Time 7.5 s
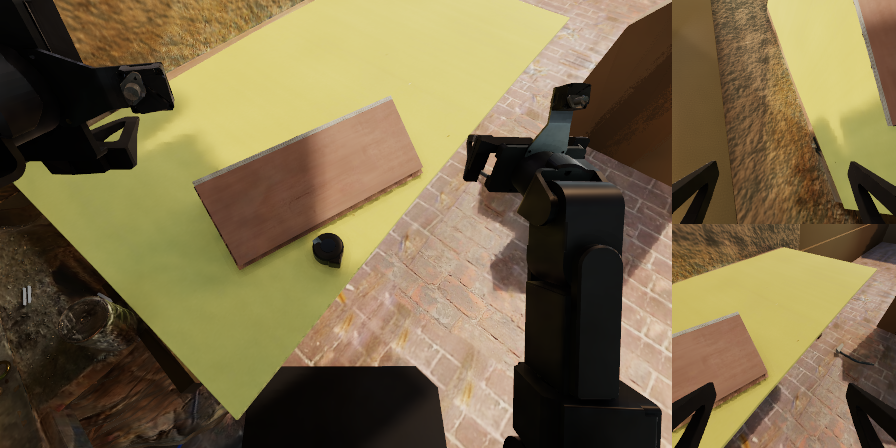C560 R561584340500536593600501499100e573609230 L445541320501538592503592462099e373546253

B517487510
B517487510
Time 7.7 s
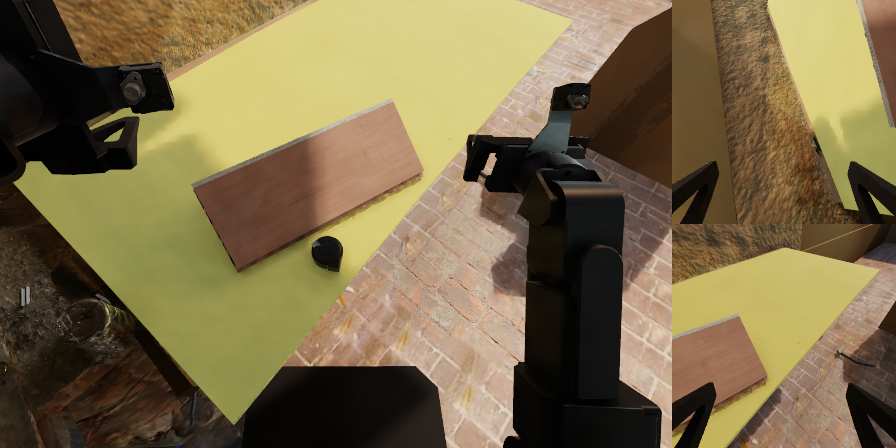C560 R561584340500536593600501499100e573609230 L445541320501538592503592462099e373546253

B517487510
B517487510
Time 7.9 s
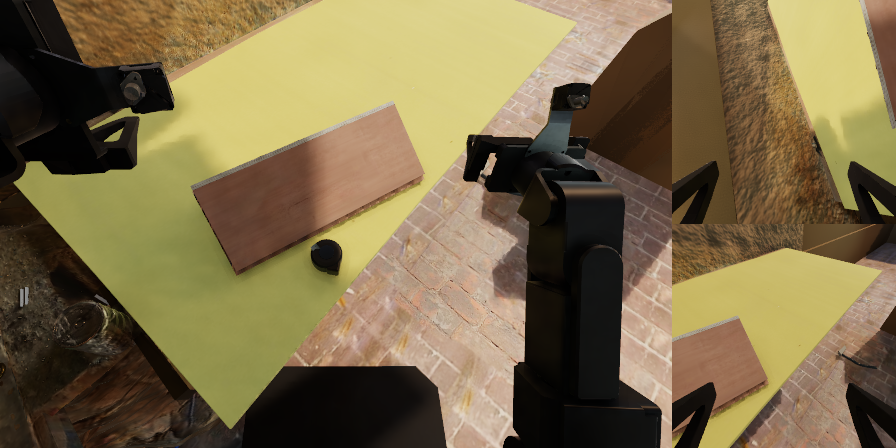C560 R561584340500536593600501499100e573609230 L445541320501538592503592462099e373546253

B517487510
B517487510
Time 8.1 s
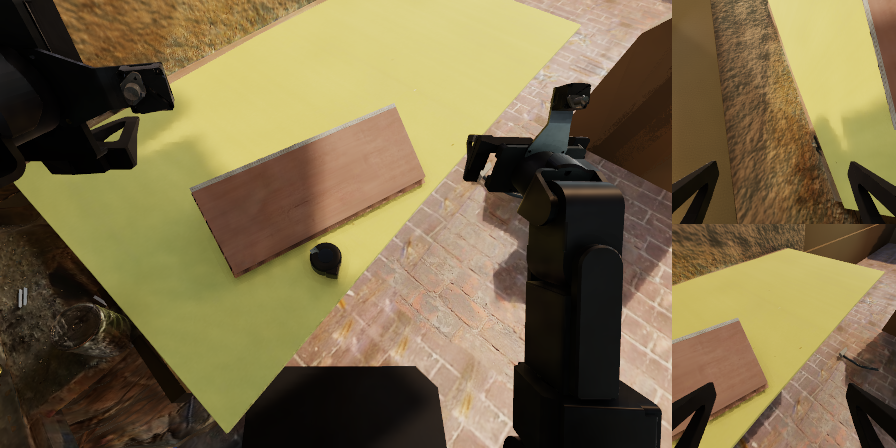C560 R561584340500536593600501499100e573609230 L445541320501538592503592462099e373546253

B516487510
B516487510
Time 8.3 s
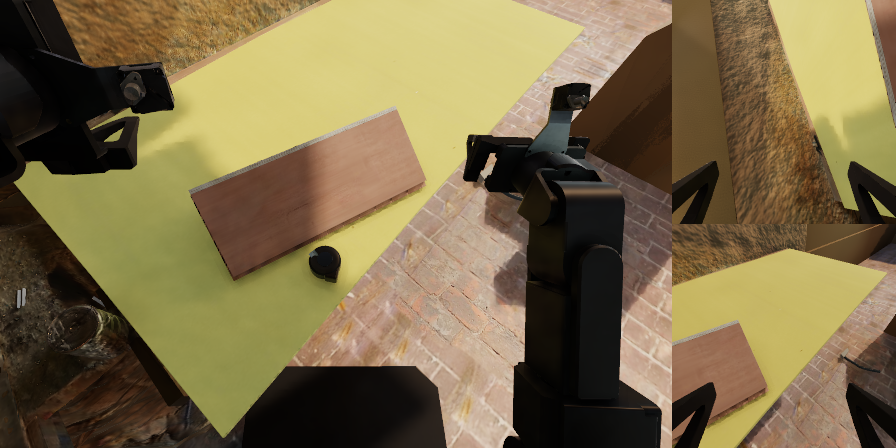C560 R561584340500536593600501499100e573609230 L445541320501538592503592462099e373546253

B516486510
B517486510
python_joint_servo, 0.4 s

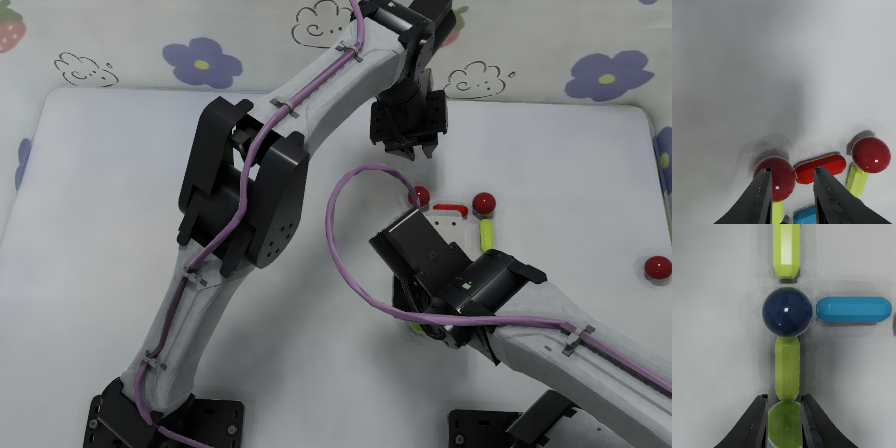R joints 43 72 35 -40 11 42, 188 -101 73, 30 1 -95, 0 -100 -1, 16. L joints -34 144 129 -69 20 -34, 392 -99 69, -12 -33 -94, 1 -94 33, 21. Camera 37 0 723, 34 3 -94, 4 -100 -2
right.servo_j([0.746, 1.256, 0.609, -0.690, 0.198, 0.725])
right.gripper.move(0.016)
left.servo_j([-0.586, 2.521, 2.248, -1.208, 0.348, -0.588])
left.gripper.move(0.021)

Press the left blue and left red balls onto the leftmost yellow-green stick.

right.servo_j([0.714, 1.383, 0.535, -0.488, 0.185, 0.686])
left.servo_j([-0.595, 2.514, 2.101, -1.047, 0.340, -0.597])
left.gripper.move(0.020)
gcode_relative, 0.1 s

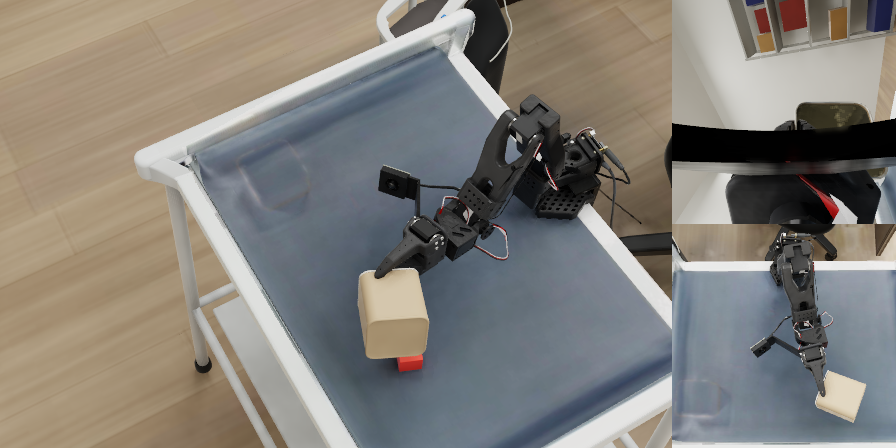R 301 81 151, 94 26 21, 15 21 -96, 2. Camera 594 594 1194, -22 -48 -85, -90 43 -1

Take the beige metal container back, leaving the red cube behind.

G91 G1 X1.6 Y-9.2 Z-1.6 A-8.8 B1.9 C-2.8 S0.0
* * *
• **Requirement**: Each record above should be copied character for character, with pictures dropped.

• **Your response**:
Time 7.5 s
C560 R561584340500536593600501499100e573609230 L445541320501538592503592462099e373546253

B517487510
B517487510
Time 7.7 s
C560 R561584340500536593600501499100e573609230 L445541320501538592503592462099e373546253

B517487510
B517487510
Time 7.9 s
C560 R561584340500536593600501499100e573609230 L445541320501538592503592462099e373546253

B517487510
B517487510
Time 8.1 s
C560 R561584340500536593600501499100e573609230 L445541320501538592503592462099e373546253

B516487510
B516487510
Time 8.3 s
C560 R561584340500536593600501499100e573609230 L445541320501538592503592462099e373546253

B516486510
B517486510
python_joint_servo, 0.4 s

R joints 43 72 35 -40 11 42, 188 -101 73, 30 1 -95, 0 -100 -1, 16. L joints -34 144 129 -69 20 -34, 392 -99 69, -12 -33 -94, 1 -94 33, 21. Camera 37 0 723, 34 3 -94, 4 -100 -2
right.servo_j([0.746, 1.256, 0.609, -0.690, 0.198, 0.725])
right.gripper.move(0.016)
left.servo_j([-0.586, 2.521, 2.248, -1.208, 0.348, -0.588])
left.gripper.move(0.021)

Press the left blue and left red balls onto the leftmost yellow-green stick.

right.servo_j([0.714, 1.383, 0.535, -0.488, 0.185, 0.686])
left.servo_j([-0.595, 2.514, 2.101, -1.047, 0.340, -0.597])
left.gripper.move(0.020)
gcode_relative, 0.1 s

R 301 81 151, 94 26 21, 15 21 -96, 2. Camera 594 594 1194, -22 -48 -85, -90 43 -1

Take the beige metal container back, leaving the red cube behind.

G91 G1 X1.6 Y-9.2 Z-1.6 A-8.8 B1.9 C-2.8 S0.0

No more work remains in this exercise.